Он думает, что утром Свифт подслушивала под дверью, сказала себе Делия. Бедняга не знает о ее способности ловить то, что носится в воздухе.

А в воздухе во время того разговора, который произошел до завтрака, носилось немало. С Тео и Фелисити, которая на сей раз, в кои-то веки, не мучилась тошнотой, а, напротив, радостно сияла. Как несправедливо, что ее сестру беременность даже украшает, тогда как менее везучие женщины становятся толстыми и одутловатыми.

Родственники подловили Делию, когда она торопливо спускалась по лестнице.

— Доброе утро, Флика. Тебе лучше сегодня? Какой божественный день. Я собираюсь поплавать после завтрака.

— Нельзя, у тебя будут колики, — предостерегла Фелисити тоном старой нянюшки, от которого Воэн рассмеялась.

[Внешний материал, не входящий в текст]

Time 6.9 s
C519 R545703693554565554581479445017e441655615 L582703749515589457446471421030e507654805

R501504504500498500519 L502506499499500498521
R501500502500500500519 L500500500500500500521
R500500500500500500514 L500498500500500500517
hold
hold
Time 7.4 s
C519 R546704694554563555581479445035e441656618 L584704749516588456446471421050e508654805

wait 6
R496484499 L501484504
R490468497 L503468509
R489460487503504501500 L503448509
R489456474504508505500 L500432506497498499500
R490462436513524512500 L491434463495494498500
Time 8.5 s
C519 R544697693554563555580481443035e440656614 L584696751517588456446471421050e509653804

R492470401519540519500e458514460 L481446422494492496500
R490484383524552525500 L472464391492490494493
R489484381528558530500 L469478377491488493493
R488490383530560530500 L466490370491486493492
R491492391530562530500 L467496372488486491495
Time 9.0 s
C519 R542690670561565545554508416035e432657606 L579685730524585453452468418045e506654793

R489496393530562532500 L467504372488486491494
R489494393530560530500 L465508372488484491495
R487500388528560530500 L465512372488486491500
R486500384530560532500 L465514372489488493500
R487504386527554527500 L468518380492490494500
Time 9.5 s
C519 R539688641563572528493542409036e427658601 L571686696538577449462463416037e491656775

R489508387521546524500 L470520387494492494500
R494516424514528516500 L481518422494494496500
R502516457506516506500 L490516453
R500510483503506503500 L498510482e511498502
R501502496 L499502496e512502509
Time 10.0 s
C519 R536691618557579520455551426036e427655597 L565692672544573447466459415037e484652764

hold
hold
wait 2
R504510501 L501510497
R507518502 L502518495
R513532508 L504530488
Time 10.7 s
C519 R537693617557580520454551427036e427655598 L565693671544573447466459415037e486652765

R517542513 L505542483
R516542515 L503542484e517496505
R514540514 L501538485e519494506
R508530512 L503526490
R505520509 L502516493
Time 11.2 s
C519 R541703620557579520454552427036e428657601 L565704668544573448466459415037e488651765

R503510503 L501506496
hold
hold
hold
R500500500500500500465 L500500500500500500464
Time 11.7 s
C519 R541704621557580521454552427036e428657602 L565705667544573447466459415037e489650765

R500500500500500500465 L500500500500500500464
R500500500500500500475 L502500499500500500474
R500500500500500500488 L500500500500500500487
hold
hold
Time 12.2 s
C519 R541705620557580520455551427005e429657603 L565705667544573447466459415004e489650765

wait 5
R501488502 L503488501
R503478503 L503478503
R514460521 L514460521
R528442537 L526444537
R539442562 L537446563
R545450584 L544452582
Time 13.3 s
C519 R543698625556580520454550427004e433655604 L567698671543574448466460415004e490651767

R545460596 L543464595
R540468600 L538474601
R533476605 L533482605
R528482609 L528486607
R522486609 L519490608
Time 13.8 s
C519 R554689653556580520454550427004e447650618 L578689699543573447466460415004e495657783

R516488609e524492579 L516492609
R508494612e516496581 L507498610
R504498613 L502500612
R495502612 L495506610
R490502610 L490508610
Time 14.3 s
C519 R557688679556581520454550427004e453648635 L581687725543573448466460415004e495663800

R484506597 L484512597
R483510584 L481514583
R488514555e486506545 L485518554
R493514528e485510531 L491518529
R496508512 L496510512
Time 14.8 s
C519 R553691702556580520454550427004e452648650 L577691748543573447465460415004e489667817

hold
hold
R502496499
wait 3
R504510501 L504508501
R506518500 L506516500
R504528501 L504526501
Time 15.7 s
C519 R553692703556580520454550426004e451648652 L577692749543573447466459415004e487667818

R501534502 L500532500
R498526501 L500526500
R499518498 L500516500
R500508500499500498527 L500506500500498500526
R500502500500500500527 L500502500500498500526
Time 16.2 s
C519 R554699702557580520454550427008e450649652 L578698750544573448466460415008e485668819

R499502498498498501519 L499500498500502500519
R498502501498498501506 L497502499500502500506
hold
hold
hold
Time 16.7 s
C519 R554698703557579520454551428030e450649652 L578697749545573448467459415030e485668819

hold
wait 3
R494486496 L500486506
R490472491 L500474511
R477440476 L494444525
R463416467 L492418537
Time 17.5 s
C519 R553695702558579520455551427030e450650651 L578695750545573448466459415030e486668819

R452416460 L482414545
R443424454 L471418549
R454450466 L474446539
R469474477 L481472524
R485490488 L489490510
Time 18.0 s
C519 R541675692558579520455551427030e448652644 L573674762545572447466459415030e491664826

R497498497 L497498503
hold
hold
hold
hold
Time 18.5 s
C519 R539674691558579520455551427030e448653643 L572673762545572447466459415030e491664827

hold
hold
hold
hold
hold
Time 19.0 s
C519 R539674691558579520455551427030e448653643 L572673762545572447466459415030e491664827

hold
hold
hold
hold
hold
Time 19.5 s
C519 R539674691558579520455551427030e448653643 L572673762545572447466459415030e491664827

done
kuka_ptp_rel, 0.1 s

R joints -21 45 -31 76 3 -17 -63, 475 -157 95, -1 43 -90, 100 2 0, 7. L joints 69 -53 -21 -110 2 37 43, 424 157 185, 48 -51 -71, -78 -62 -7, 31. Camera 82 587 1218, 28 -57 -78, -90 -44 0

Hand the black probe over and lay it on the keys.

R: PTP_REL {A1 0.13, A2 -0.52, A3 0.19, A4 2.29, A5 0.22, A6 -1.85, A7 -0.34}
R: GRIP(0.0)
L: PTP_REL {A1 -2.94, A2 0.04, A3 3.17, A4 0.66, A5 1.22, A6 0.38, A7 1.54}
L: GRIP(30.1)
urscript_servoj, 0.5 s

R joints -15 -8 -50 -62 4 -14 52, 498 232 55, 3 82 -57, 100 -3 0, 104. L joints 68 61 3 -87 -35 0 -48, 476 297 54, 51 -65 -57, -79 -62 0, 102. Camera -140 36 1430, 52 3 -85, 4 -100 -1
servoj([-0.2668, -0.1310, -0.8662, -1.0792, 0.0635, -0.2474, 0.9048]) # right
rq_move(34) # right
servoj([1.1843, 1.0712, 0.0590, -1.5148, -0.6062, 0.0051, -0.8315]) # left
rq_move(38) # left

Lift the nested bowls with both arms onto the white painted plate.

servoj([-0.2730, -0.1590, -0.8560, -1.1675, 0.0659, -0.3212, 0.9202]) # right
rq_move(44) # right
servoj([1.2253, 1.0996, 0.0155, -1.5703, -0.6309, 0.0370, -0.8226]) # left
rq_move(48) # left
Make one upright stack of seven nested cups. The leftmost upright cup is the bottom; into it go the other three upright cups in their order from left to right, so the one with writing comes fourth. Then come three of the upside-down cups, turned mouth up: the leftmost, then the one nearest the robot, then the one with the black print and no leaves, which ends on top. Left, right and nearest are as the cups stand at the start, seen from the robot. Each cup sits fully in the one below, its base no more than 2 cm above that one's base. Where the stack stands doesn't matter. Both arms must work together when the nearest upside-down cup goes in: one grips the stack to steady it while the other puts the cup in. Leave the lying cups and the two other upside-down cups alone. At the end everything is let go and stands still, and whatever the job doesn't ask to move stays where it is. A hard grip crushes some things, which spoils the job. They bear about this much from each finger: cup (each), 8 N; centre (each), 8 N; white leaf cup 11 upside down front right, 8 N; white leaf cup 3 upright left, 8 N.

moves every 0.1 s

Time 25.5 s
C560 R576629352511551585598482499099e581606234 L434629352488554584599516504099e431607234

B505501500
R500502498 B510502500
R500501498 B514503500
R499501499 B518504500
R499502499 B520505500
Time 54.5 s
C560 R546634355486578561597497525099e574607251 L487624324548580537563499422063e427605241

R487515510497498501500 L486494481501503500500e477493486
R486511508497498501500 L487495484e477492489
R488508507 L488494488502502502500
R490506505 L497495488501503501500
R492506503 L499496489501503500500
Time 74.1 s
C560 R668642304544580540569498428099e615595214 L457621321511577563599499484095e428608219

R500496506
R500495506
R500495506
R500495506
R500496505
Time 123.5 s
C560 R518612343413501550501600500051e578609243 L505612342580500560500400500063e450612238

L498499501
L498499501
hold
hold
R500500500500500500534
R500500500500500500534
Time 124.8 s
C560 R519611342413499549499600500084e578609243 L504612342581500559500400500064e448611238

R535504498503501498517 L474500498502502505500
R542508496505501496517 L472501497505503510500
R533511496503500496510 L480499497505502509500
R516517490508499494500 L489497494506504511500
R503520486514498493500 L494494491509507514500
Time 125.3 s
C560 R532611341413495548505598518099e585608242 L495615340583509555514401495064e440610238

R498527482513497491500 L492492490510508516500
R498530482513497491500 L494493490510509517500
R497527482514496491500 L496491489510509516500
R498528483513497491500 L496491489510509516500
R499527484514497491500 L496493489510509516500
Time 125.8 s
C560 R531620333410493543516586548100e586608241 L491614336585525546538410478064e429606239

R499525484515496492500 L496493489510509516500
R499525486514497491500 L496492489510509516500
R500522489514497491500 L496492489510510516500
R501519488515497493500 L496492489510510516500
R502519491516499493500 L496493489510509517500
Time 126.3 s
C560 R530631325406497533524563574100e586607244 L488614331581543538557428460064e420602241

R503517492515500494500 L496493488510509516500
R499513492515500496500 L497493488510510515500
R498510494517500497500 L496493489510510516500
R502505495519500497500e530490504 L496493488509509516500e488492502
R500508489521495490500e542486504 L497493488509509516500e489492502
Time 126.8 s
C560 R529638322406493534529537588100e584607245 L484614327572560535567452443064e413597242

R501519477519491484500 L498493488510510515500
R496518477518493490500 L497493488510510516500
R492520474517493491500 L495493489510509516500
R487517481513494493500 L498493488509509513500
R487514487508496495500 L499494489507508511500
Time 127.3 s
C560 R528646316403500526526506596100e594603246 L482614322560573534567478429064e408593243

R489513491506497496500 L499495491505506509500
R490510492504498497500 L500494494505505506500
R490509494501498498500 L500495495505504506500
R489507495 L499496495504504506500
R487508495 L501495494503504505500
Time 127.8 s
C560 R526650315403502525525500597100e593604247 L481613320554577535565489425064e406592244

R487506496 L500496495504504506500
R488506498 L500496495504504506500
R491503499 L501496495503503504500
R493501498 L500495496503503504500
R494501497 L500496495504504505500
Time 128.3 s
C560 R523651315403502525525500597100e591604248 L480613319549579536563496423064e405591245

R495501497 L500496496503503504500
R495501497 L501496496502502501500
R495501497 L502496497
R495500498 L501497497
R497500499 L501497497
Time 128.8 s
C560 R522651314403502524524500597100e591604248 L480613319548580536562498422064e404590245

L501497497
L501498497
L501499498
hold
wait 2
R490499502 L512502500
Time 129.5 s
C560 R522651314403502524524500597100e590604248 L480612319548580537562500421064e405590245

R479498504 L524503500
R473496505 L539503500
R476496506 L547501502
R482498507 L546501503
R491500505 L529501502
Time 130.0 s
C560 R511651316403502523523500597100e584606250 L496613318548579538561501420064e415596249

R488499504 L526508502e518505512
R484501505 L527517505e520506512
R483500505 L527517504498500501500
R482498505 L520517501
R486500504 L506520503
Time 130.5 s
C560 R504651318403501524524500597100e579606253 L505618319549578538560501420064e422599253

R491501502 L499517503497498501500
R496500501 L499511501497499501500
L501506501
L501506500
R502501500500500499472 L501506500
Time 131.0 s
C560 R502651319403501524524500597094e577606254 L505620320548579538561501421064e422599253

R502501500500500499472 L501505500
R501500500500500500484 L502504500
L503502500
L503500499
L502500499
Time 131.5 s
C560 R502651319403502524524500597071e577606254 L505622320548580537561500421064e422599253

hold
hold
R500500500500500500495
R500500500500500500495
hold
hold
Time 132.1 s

— Можно тебя на одно слово? — спросил Тео, увлекая бывшую возлюбленную в гостиную, где пахло пчелиным воском и розами, которые Бенедетта поставила в огромную китайскую вазу. — Нам надо серьезно поговорить.

— В такой райский день? — нарочито беспечно отозвалась Делия, хотя внутренне насторожилась.

— О папе, — уточнила Фелисити.

— А что такое? С ним все в порядке, надеюсь? — Нет-нет, конечно, с ним не могло быть ничего плохого, иначе они сразу сообщили бы…

— С ним все в порядке, — скривился Тео. — Кроме старости.

Воэн потребовалась минута, чтобы сообразить, о чем он.

— Ты хочешь сказать, он слабеет? — Чепуха; сухие, жилистые мужчины вроде ее отца не слабеют, а лишь делаются более твердыми и несгибаемыми.

— Нет, лорд Солтфорд находится в добром здравии, насколько я знаю, но отнюдь не молодеет. Ему почти семьдесят лет, как ты знаешь, и он в раздумьях над тем, что будет с его бизнесом. Чувствует, что настала пора переложить его на более молодые плечи.

— У него ведь есть какие-то толковые управляющие, не так ли? В чем проблема?

Насколько знала Делия, отец имел намерение поделить свои доли в компании между ней и Фелисити. Бизнесом будут заниматься профессиональные менеджеры, которые работали у него в течение ряда лет, а они с сестрой — получать дивиденды.

— Проблема в том, — уже несколько раздраженно продолжал Тео, — что у него идефикс сохранить бизнес в семье.

— По-моему, он всегда это планировал, разве нет?

— Ты не понимаешь. Мы сейчас говорим не об акциях, а о практическом каждодневном управлении предприятием.